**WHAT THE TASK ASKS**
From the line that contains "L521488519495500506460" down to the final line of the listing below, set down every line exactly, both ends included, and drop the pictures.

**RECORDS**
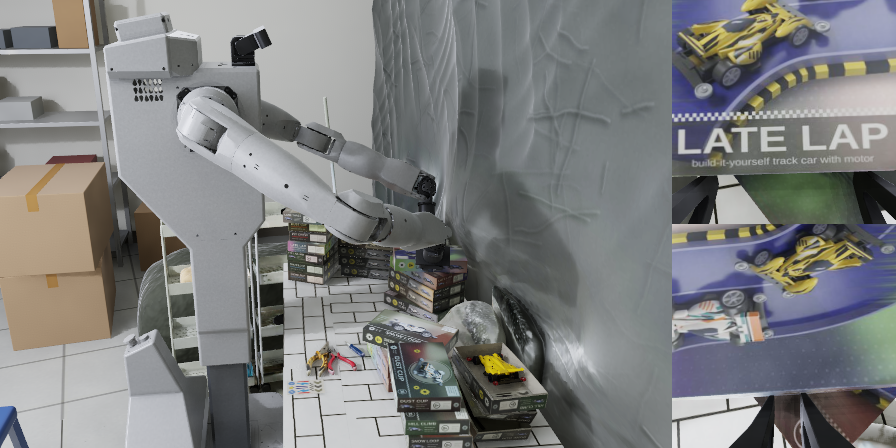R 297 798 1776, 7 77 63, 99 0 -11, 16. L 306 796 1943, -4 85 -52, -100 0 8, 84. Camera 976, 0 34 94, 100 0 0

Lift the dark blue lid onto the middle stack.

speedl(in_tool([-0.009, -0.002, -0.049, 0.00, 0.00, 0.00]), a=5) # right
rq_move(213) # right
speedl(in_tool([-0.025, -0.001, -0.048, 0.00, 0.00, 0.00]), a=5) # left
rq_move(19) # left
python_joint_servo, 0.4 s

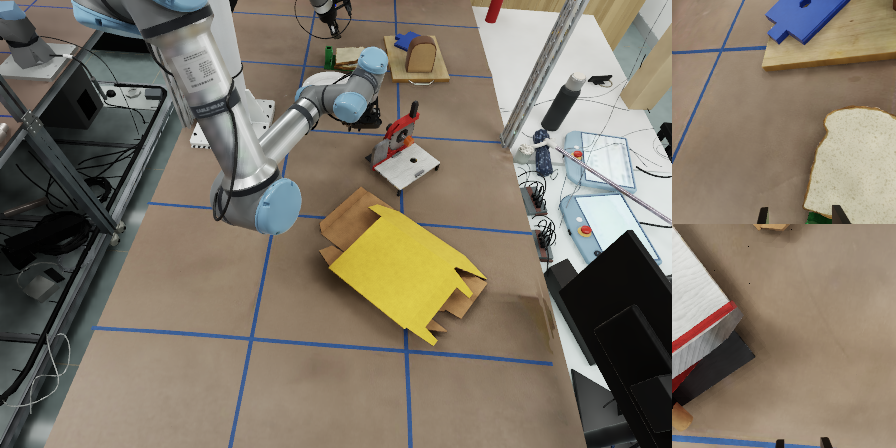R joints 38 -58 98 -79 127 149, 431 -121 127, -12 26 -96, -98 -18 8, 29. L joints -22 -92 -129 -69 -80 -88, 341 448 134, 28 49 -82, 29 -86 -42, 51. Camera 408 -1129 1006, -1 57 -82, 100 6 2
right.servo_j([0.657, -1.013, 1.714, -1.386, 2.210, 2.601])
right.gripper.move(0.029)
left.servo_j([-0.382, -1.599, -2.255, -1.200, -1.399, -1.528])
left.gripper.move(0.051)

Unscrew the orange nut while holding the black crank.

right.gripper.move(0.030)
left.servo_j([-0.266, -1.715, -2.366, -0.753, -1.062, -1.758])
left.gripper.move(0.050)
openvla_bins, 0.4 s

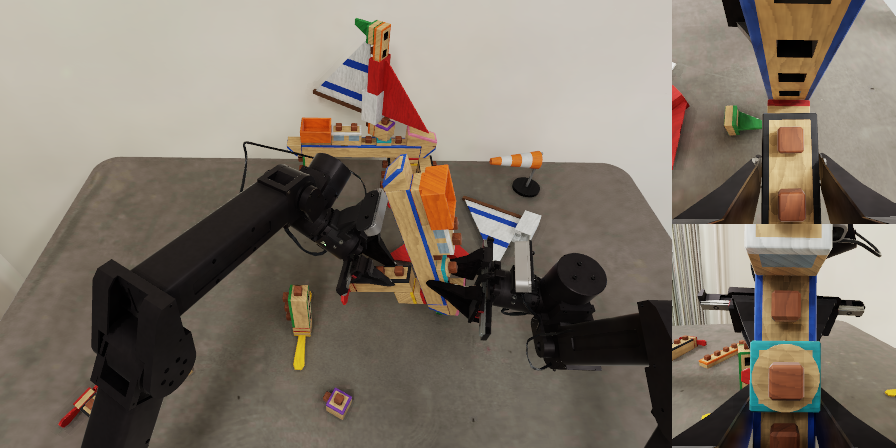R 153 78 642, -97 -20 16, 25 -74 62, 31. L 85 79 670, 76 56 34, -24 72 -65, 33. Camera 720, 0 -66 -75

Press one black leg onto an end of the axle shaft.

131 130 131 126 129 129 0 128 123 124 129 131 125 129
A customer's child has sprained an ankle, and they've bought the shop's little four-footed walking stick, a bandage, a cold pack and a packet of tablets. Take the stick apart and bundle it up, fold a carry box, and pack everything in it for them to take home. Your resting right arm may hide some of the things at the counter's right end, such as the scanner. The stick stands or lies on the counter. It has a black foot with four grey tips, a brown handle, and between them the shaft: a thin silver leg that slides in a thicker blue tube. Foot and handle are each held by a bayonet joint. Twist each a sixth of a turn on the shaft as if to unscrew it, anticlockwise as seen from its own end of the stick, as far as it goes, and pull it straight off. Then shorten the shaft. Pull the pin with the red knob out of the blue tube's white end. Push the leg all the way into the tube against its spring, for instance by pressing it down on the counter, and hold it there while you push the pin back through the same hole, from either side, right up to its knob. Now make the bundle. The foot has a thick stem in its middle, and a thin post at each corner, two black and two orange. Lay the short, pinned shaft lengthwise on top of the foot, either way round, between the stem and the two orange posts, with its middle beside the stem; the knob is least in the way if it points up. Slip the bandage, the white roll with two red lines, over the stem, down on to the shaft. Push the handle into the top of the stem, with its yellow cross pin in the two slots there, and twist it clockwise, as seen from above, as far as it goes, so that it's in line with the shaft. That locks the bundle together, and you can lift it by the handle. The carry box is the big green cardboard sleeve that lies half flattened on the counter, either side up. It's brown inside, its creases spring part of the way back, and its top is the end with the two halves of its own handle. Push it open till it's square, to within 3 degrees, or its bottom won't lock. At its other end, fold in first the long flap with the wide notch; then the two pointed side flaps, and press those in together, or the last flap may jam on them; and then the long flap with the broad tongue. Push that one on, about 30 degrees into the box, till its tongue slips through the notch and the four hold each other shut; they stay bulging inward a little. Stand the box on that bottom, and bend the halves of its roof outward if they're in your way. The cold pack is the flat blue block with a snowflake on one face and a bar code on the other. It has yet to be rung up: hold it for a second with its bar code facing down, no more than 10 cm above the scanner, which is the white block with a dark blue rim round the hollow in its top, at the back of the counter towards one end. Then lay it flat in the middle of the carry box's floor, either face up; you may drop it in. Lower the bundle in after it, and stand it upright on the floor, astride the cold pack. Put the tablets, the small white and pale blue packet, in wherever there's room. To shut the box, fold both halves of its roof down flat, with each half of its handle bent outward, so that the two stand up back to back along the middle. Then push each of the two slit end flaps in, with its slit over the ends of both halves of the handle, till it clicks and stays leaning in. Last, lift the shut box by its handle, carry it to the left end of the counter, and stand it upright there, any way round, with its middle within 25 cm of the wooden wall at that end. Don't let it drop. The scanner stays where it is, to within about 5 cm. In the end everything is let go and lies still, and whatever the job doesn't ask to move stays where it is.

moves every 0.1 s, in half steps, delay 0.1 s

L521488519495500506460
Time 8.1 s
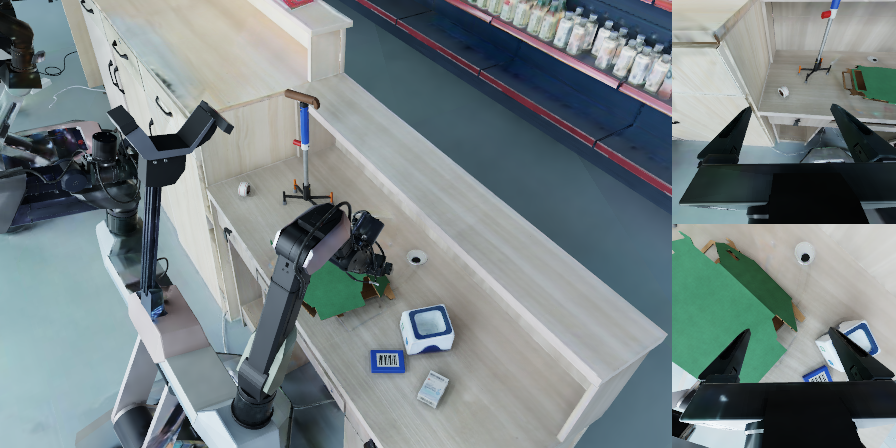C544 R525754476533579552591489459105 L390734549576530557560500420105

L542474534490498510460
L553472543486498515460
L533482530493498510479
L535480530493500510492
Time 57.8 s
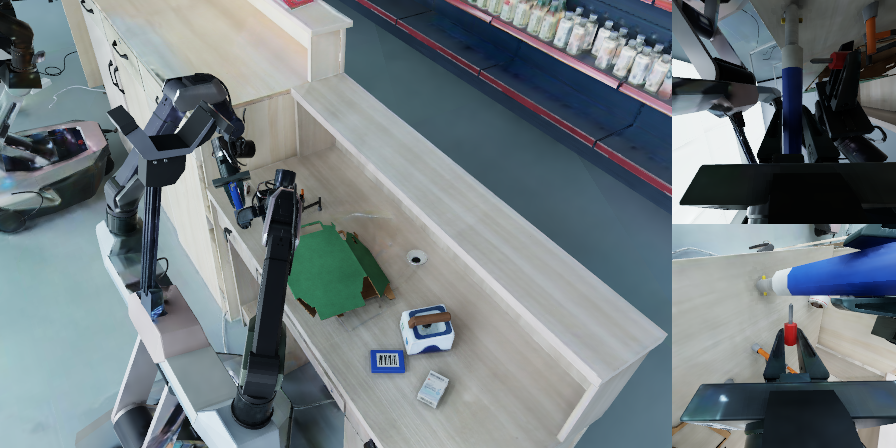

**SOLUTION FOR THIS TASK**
L521488519495500506460
Time 8.1 s
C544 R525754476533579552591489459105 L390734549576530557560500420105

L542474534490498510460
L553472543486498515460
L533482530493498510479
L535480530493500510492
Time 57.8 s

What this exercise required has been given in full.